Values, much like evaluation itself, are a loaded construct. Embedded within those six letters are implicit concepts of rightness and wrongness, decisions and anticipated consequences, worldviews, and more. Values are difficult to measure and interpret, and so we must ask, “What have we learned from this process?” First, the study established that evaluators’ values and traits data are normally distributed without significant skew or kurtosis, except for political values which skewed liberal. The data are within the normal range for all constructs, map well onto the theoretical constructs proposed by researchers, and are contained within tight confidence intervals, suggesting a level of homogeneity in the respondents and perhaps in the field itself. Future comparative research will need to explore if these narrow confidence intervals are unique to evaluators or if other professions share this characteristic within their membership.

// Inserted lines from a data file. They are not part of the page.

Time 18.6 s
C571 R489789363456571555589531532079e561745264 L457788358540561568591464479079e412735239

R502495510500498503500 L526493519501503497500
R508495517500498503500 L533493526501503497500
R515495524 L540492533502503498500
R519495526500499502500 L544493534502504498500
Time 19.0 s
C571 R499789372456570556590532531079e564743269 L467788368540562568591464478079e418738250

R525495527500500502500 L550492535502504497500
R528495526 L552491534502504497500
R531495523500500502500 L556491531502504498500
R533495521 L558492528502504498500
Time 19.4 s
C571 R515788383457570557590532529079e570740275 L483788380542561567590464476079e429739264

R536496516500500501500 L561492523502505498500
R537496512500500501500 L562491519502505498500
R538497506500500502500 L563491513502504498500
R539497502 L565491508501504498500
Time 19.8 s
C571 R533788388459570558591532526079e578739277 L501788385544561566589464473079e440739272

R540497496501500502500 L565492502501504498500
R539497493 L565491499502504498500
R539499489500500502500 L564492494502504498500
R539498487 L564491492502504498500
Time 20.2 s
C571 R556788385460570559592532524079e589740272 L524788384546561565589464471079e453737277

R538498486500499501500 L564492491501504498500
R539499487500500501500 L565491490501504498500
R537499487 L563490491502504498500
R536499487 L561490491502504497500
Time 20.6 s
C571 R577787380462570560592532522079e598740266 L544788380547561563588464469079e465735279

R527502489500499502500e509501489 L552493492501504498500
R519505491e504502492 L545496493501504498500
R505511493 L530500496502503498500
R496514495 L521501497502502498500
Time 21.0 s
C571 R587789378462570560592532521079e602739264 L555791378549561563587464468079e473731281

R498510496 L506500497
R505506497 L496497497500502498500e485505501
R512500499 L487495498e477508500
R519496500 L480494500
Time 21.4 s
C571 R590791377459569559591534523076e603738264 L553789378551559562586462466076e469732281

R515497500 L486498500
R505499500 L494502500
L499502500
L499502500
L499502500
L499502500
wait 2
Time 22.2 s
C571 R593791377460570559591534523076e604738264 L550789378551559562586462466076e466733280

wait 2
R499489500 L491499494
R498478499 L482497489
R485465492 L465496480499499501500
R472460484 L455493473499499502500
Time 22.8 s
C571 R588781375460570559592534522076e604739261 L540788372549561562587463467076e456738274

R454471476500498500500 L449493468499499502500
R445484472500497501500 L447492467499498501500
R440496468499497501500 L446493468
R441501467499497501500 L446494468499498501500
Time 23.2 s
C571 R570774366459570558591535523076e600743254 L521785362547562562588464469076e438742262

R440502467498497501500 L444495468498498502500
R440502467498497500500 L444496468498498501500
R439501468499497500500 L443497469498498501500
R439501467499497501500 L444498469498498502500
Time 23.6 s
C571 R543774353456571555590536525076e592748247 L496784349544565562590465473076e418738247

Second, we learned that evaluation practice or, even practice values, is subtle, complex and that predicting its totality or even its elements is difficult. We were surprised by the lack of predictive power in the regression analysis for Evaluation Practice given the comprehensive nature of the wide range of values typologies and measures included in the study. A key to understanding this may be found in the items themselves in the refined Evaluation Practice measure (see Table 4), which retained questions that address topics such as helping primary users determine next steps, making adjustments to a plan that is not working well, and including primary users in making decisions about the key evaluation questions, as well as including them in interpreting meaning from the data. These are similar to the tenets espoused in many contemporary evaluation approaches, including Utilization-Focused Evaluation (Patton, 2008), Transformative Evaluation (Mertens, 2009), and Empowerment Evaluation (Fetterman & Wandersman, 2005), Participatory Evaluation (Cousins & Earl, 1992), and Culturally Responsive evaluation (Hood et al., 2015). We wonder if this means that there wasn’t enough variance in the Evaluation Practice measure for any of the other measured variables to predict it. Further, given the flexibility in contemporary evaluation practice, we could imagine respondents agreeing to the items on the scale while actually implementing them differently in practice. For example, evaluators in the midst of a project undergoing major redirection might find themselves needing to wholly revisit the key evaluation questions and methods, whereas a project undergoing minor change might only see subtle changes related to data collection or analysis. These data should be interpreted cautiously, but could there be much more similarities than differences in how AEA evaluators practice even though their reasons for engaging in these constant practices may indeed differ? Future research will need to delve more deeply into this question.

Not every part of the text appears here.